Calico for policy and networking
kubectl apply -f calico.yaml
Calico for policy and flannel for networking
kubectl apply -f canal.yaml
Authorization options
Calico’s manifests assign its components one of two service accounts. Depending on your cluster’s authorization mode, you’ll want to back these service accounts with the necessary permissions.
Other configuration options
The following table outlines the remaining supported ConfigMap
options.
Option | Description | Default |
---|---|---|
calico_backend | The backend to use. | bird |
cni_network_config | The CNI Network config to install on each node. Supports templating as described below. |
CNI network configuration template
The cni_network_config
configuration option supports the following template fields, which will
be filled in automatically by the calico/cni
container:
Field | Substituted with |
---|---|
__KUBERNETES_SERVICE_HOST__ |
The Kubernetes service Cluster IP, e.g 10.0.0.1 |
__KUBERNETES_SERVICE_PORT__ |
The Kubernetes service port, e.g., 443 |
__SERVICEACCOUNT_TOKEN__ |
The service account token for the namespace, if one exists. |
__ETCD_ENDPOINTS__ |
The etcd endpoints specified in etcd_endpoints . |
__KUBECONFIG_FILEPATH__ |
The path to the automatically generated kubeconfig file in the same directory as the CNI network configuration file. |
__ETCD_KEY_FILE__ |
The path to the etcd key file installed to the host. Empty if no key is present. |
__ETCD_CERT_FILE__ |
The path to the etcd certificate file installed to the host, empty if no cert present. |
__ETCD_CA_CERT_FILE__ |
The path to the etcd certificate authority file installed to the host. Empty if no certificate authority is present. |
Customizing application layer policy manifests
About customizing application layer policy manifests
Instead of installing from our pre-modified Istio manifests, you may wish to customize your Istio install or use a different Istio version. This section walks you through the necessary changes to a generic Istio install manifest to allow application layer policy to operate.
Sidecar injector
The standard Istio manifests for the sidecar injector include a ConfigMap that contains the template used when adding pods to the cluster. The template adds an init container and the Envoy sidecar. Application layer policy requires an additional lightweight sidecar called Dikastes which receives Calico policy from Felix and applies it to incoming connections and requests.

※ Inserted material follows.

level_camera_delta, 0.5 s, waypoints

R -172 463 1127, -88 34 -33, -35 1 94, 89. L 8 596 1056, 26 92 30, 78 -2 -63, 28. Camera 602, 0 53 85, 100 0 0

If you haven’t already done so, download an Istio release and untar it to a working directory.
Open the install/kubernetes/istio-demo-auth.yaml
file in an
editor, and locate the istio-sidecar-injector
ConfigMap. In the existing istio-proxy
container, add a new volumeMount
.
- mountPath: /var/run/dikastes
name: dikastes-sock
Add a new container to the template.
- name: dikastes
image: quay.io/calico/dikastes:v3.2.1
args: ["/dikastes", "server", "-l", "/var/run/dikastes/dikastes.sock", "-d", "/var/run/felix/nodeagent/socket", "--debug"]
volumeMounts:
- mountPath: /var/run/dikastes
name: dikastes-sock
- mountPath: /var/run/felix
name: felix-sync
Add two new volumes.
- name: dikastes-sock
emptyDir:
medium: Memory
- name: felix-sync
flexVolume:
driver: nodeagent/uds
The volumes you added are used to create Unix domain sockets that allow communication between Envoy and Dikastes and between Dikastes and Felix. Once created, a Unix domain socket is an in-memory communications channel. The volumes are not used for any kind of stateful storage on disk.
Refer to the Calico ConfigMap manifest for an example with the above changes.